Besides, EPD could be explored through a viewer relying on a selection of tracks to be visualized in the UCSC Genome Browser \citep{dreos_epd_2013}. Since then, a major effort to provide a customizable visualization plateform has been undertaken \citep{dreos_eukaryotic_2017}. Currently, each specie is provided with a minimal track hub \citep{raney_track_2014} containing at least 3 tracks : i) the combined TSS mapping samples used to create the EPDnew annotation for this specie, ii) the EPDnew TSSs on the + strand and iii) the EPDnew TSSs on the - strand. Other tracks are often available depending on the specie such as a gene track, a CpG island track and so one. Finally, a tool to create and upload custom MGA derived tracks (ChIP-Track available at \url{https://ccg.epfl.ch/chipseq/chip_track.php}) on the UCSC Genome Browser, in a few mouse clicks, have been developed to fully exploit the possible synergies between the UCSC Genome Browser, EPDnew and the MGA repository.
\subsection{Conclusions}
EPDnew is a valuable resource for the research community. It offers an unprecedented TSS mapping effort in terms of precision and species covered. To enhance and facilitate the integrative analyses, EPD is fully interconnected with the external resources and tools from the ChIP-seq \citep{ambrosini_chip-seq_2016} and SSA \citep{ambrosini_signal_2003} servers maintained by the laboratory. Currently, EPDnew tracks are available on UCSC Genome Browser. Furthermore, EPDnew is totally interconnected with the MGA which allows to easily integrate it in different genomic analyses. Additionally, it is possible to create "on demand" visualization tracks for any dataset hosted on the MGA to complement the tracks already available on UCSC Genome Browser.
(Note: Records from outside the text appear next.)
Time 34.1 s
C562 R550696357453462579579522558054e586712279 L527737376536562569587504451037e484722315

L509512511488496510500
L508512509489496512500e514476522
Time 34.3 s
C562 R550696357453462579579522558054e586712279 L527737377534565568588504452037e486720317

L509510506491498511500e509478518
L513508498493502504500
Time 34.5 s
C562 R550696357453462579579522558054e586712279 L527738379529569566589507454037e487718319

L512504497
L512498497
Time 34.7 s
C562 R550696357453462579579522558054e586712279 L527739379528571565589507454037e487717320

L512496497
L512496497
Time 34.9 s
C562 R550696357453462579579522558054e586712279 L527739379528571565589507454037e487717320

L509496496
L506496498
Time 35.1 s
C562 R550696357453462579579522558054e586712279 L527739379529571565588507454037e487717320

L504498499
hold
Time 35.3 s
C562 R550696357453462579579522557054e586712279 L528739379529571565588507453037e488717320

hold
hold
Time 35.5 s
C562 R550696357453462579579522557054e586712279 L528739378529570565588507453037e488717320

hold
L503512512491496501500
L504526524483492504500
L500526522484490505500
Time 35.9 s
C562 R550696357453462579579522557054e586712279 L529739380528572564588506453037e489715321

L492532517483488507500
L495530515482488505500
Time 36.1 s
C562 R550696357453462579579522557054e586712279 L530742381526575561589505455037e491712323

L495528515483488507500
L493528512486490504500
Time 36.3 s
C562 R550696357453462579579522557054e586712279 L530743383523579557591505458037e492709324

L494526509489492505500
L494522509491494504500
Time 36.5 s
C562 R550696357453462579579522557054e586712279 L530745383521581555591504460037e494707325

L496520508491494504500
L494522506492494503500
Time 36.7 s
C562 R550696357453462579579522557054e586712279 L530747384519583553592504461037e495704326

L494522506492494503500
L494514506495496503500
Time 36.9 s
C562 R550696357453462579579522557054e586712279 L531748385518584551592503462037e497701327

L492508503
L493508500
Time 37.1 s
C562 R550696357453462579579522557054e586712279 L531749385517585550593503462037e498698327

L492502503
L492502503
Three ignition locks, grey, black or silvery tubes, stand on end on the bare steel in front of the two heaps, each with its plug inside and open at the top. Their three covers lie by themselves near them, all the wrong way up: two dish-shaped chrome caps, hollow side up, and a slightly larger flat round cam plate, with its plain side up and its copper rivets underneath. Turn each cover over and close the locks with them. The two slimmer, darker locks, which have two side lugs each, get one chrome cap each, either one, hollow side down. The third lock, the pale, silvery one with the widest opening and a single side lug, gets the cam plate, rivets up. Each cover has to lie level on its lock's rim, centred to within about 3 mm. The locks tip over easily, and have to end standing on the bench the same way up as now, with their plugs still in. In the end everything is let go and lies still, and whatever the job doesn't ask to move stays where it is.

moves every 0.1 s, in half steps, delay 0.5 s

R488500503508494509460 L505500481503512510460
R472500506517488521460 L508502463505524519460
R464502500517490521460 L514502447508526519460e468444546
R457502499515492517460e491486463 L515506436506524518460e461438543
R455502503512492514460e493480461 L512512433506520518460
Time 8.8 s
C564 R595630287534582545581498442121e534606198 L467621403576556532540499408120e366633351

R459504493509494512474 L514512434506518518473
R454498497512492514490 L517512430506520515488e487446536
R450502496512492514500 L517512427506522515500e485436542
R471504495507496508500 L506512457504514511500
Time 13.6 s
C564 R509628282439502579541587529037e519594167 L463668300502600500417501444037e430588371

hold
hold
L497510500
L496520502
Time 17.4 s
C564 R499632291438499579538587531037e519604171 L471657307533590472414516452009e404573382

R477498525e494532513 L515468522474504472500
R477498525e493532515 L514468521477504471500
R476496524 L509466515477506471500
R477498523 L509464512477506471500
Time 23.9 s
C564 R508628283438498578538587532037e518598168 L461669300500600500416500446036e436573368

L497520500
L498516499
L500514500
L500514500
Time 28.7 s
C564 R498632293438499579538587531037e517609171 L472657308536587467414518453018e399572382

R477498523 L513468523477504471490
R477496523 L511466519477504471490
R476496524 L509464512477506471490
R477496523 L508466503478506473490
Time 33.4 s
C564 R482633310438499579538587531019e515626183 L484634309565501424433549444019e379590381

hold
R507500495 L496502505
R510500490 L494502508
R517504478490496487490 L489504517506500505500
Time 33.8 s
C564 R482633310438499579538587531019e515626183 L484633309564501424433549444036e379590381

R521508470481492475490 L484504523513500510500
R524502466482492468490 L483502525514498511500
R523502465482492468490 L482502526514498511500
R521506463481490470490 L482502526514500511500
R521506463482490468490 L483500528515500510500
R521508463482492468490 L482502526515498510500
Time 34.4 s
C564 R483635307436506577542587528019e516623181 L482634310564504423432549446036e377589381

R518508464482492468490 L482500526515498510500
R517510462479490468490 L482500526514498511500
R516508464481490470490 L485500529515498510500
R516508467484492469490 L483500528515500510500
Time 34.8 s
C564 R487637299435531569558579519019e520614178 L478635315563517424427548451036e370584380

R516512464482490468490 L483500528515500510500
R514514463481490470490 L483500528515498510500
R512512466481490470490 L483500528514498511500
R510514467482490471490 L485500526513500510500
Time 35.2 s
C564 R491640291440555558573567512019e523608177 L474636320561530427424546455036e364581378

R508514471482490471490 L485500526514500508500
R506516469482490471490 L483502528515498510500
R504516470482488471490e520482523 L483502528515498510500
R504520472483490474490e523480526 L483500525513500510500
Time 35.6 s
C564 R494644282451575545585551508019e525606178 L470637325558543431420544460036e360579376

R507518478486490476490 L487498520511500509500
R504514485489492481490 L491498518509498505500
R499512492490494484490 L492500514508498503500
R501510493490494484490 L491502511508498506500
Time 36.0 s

Finally, it should be noted that EPDnew genome annotations have been used in the projects described in chapters \ref{encode_peaks} and \ref{spark}.
\subsection{Methods}
\subsubsection{Motif occurrence profiles}
\label{lab_resources_epd_methods_oprof}
The motif occurrence profiles in Figure \ref{lab_resources_epd_motifs} have been generated using Oprof from the SSA server \url{https://ccg.epfl.ch/ssa/oprof.php}. To create the TATA-box profiles, the input data were H. sapiens (Feb 2009 GRCh37/hg19) / Genome Annotation / EPDnew / release 004 or 006 or UCSC, TSS for known Genes / TSS from UCSC known genes. The motifs were choosen from PWMs from libraries / Promoter Motifs and then TATA-box (length=15) or Initiator (length=8). The borders were set to -50 to +50bp, the window size to 20bp for the TATA-box and 10bp for the Initiator and forward search mode was enabled. All other parameters were left to default.